Anecdotes about dogs sniffing out cancer stand at the beginning of the journey of confirmation and exploitation.
Two types of analysis
Part of the answer to the dilemma comes from statistician John Tukey’s observation that there are two kinds of data analysis: Exploratory Data Analysis (“EDA”) and Confirmatory Data Analysis (“CDA”).
EDA concerns the exploration of all the available data in order to suggest some interesting theories. As economist Ronald Coase put it:
If you torture the data long enough, it will confess.
Once a concrete theory or hypothesis is to mind, a rigorous process of data generation allows formal statistical techniques to be brought to bear (“CDA”) in separating the signal in the data from the noise and in testing the theory. People who muddle up EDA and CDA tend to get into difficulties. It is a foundation of statistical practice to understand the distinction and its implications.
Anecdote may be well suited to EDA. That’s how Jenner successfully proceeded though his CDA of testing his vaccine on live human subjects wouldn’t get past many ethics committees today.
However, absent that confirmatory CDA phase, the beguiling anecdote may be no more than the wrecker’s false light.
A basis for action
Tukey’s analysis is useful for the academic or the researcher in an R&D department where the environment is not dynamic and time not of the essence. Real life is more problematic. There is not always the opportunity to carry out CDA. The past does not typically repeat itself so that we can investigate outcomes with alternative factor settings. As economist Paul Samuelson observed:
We have but one sample of history.
History is the only thing that we have any data from.
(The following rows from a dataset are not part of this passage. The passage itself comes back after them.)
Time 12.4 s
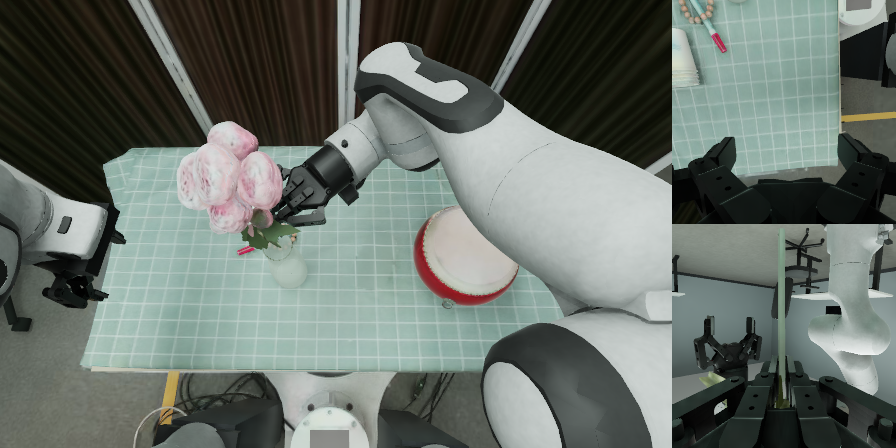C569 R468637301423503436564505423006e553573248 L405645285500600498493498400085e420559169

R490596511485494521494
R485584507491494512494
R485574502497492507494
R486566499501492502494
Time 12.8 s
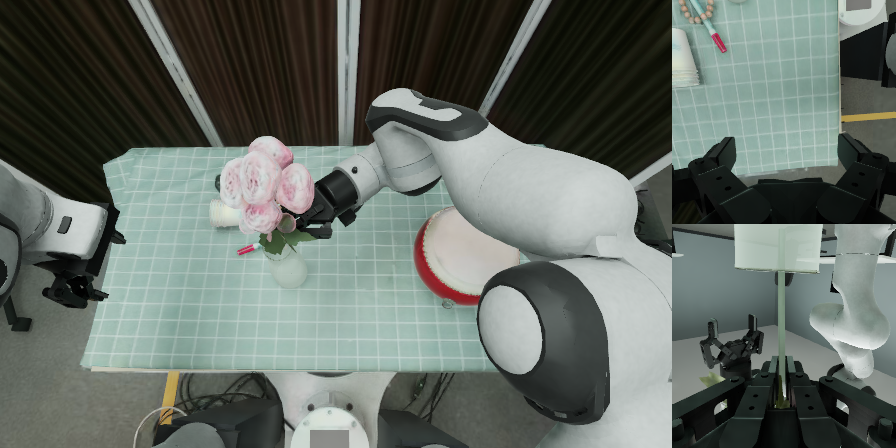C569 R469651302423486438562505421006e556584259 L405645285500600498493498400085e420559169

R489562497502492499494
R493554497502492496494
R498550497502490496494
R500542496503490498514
There is no data on the future. Tukey himself recognised the problem and coined the phrase uncomfortable science for inferences from observations whose repetition was not feasible or practical.
In his recent book Strategy: A History (Oxford University Press, 2013), Lawrence Freedman points out the risks of managing by anecdote “The Trouble with Stories” (pp615-618). As Nobel laureate psychologist Daniel Kahneman has investigated at length, our interpretation of anecdote is beset by all manner of cognitive biases such as the availability heuristic and base rate fallacy. The traps for the statistically naïve are perilous.
But it would be a fool who would ignore all evidence that could not be subjected to formal validation. With a background knowledge of statistical theory and psychological biases, it is possible to manage trenchantly. Bayes’ theorem suggests that all evidence has its value.
I think that the rather prosaic answer to the question posed at the head of this blog is that data is the plural of anecdote, as it is the singular, but anecdotes are not the best form of data. They may be all you have in the real world. It would be wise to have the sophistication to exploit them.